With just five minutes left in the game, the score still 6-2 and Sophomore Mel Meyers in for the groggy Easterbrook, Illinois had the ball on its 19. A squat, bull-necked, 211-pound Illinois fullback, Bill Brown, barreled 20 yards up the middle on the first play. Alternately faking to Brown (younger brother of another damaging Illinois fullback, Jim Brown) and handing off to him, Meyers exploited to the utmost the then soft underbelly of the Badger line. He finally crossed everybody up by passing nine yards to Halfback Gary Kolb at the Badger one.
Two cracks at the line were unrewarding, but on third down, on a play called in the previous huddle in the race against time, Bad Bill Brown slashed off right tackle for a touchdown at the final gun. Gerry Wood, fellow Mendota, Ill. townsman of the Brown boys, kicked the conversion to make the score 9-6, and delirious Illinois students ripped down the goal posts.
Not the least of the day's paradoxes was the fact that thundering hold-the-line pleas by Wisconsin fans during the 81-yard Illinois drive contributed to the Badgers' defeat. By coolly holding up play when the din overrode his calls and receiving brief official time-outs for crowd-silencing, Meyers preserved additional precious seconds for his team's march. Well aware of the danger, Dale Hackbart and other Wisconsin men frantically gestured—in vain—for quiet.
Bill Brown frisked through a shower and hurried off to keep a date in Mendota with his home-town fiancee. Brother Jim, looking like a Madison Avenue adman with buff raincoat and furled umbrella, grinned and said, "That Wisconsin line seemed to be a little vulnerable up the middle."

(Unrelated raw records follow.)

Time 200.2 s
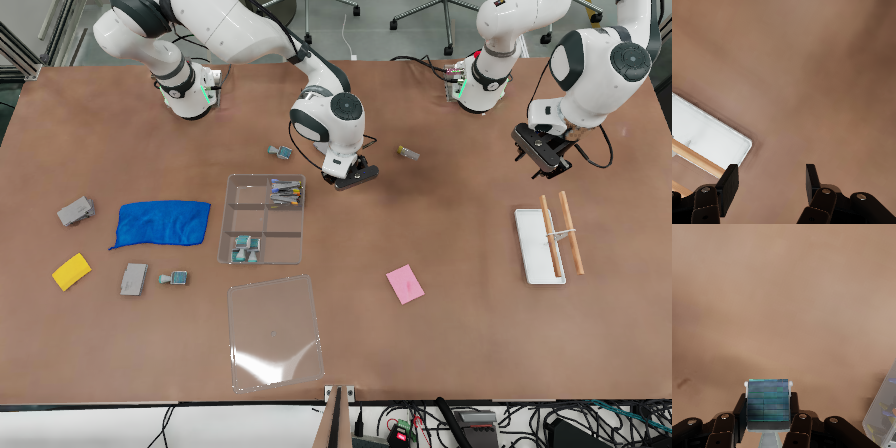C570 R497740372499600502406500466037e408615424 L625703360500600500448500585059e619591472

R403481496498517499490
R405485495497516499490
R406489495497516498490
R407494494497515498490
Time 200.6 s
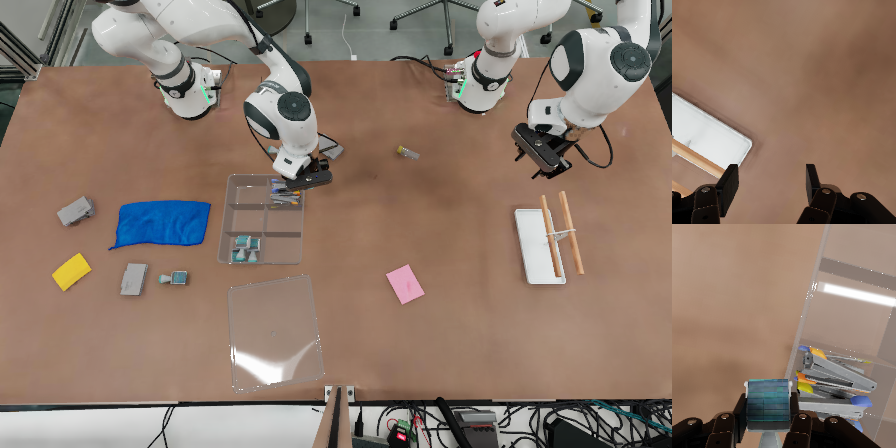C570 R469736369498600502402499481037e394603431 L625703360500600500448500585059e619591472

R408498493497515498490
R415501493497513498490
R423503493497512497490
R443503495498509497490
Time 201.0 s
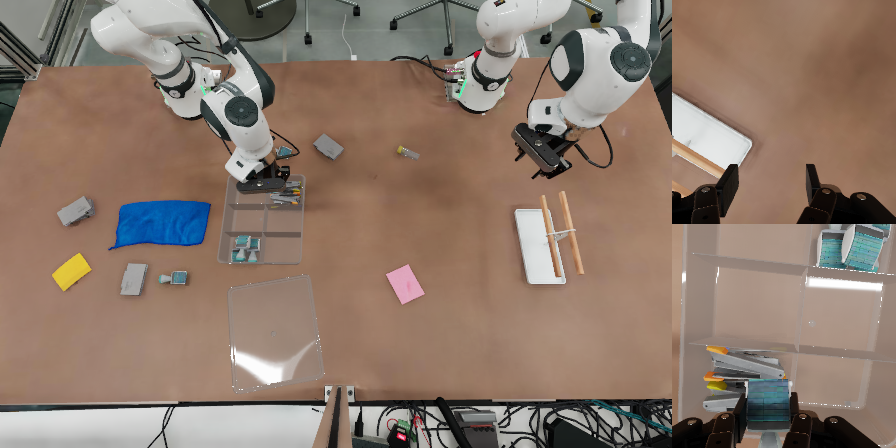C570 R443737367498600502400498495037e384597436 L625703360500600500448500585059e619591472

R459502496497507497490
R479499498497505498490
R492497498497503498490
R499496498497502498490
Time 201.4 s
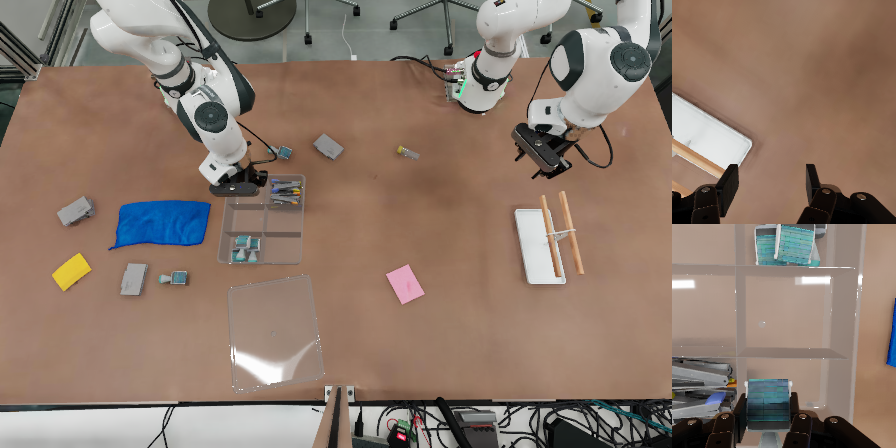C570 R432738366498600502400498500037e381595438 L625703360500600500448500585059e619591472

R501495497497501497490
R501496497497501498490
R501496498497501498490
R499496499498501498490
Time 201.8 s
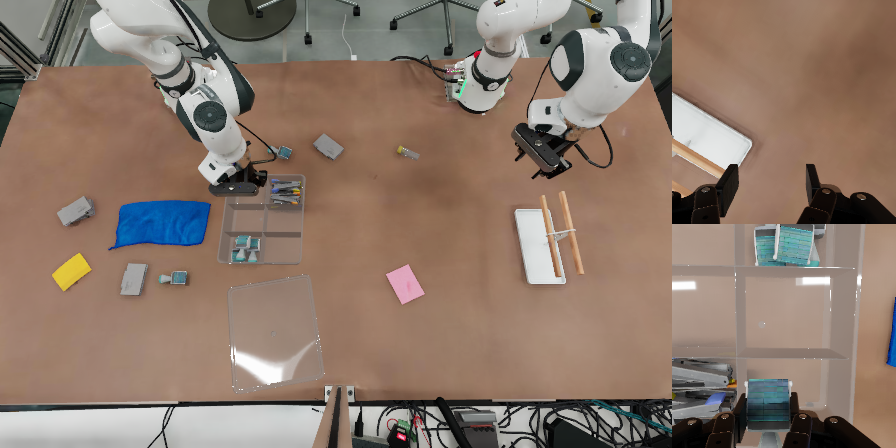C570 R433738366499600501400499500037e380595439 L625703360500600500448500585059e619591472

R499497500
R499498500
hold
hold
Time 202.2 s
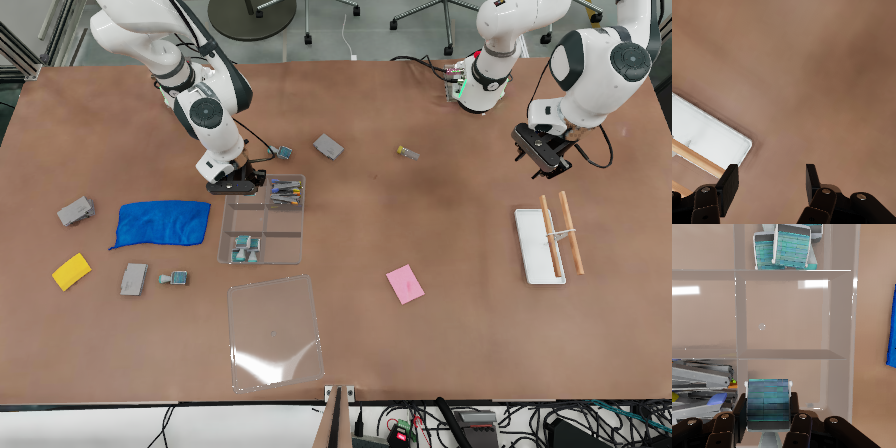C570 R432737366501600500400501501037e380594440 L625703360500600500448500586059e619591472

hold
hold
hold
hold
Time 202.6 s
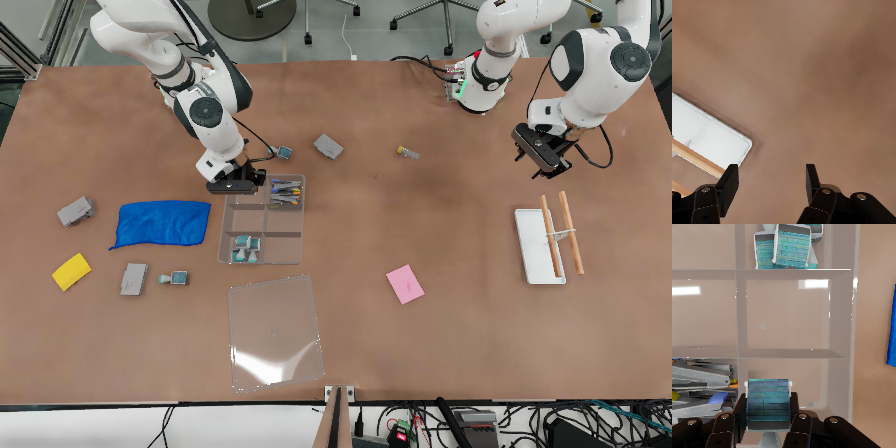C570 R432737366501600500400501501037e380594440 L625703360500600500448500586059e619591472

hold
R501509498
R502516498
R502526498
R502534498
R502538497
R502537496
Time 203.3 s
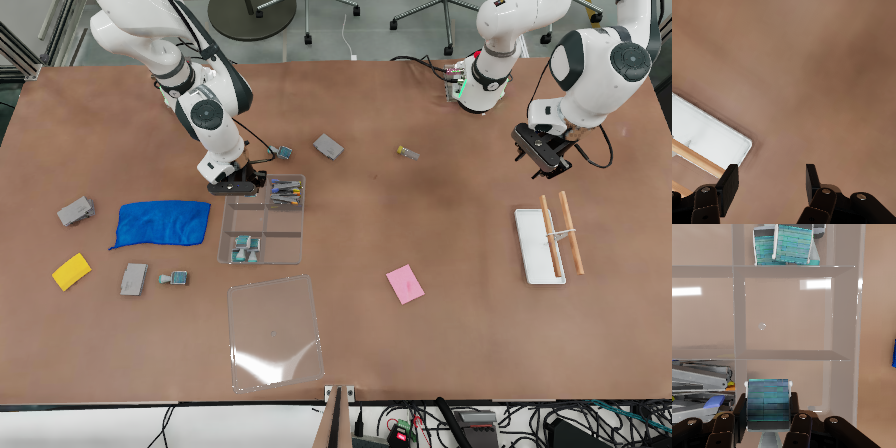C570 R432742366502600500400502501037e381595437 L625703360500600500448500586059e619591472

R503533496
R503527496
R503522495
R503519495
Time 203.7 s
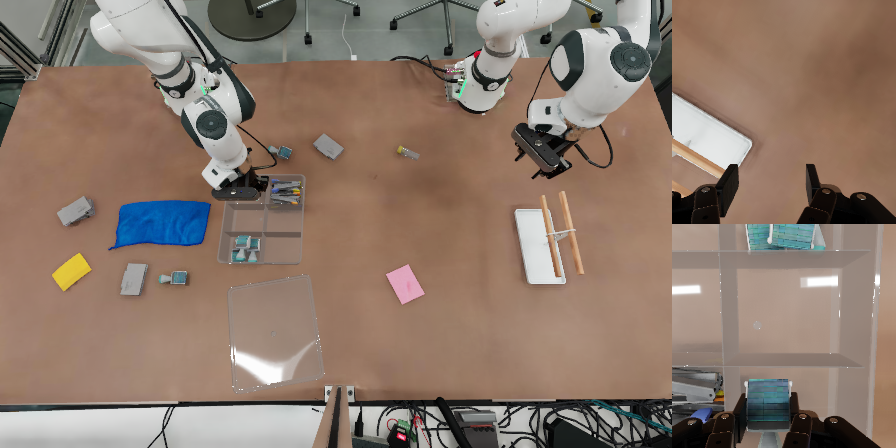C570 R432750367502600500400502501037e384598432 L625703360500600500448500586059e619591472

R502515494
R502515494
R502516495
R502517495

It certainly did. But the homely virtues could still prevail, and Wisconsin might yet go to Pasadena on New Year's Day. Wisconsin, Northwestern and Michigan State have identical 4-2 Big Ten records. Michigan State has completed its conference schedule—which is both a help and a hindrance to the Spartans. Should Wisconsin lose to or tie Minnesota this Saturday and Northwestern lose to or tie Illinois, Michigan State is on its way to Pasadena. But should either Wisconsin or Northwestern win, Michigan State is out. If either Wisconsin or Northwestern wins on Saturday and the other loses, the winner is automatically in. But if both win, then the Big Ten directors of athletics will vote to determine which represents the conference in the Rose Bowl. Either team might be selected, but the guess is that because of its victory over Northwestern the directors would vote for Wisconsin. On New Year's Day in California, then, either Washington or Oregon may well receive its first formal instruction in the Wisconsin Idea.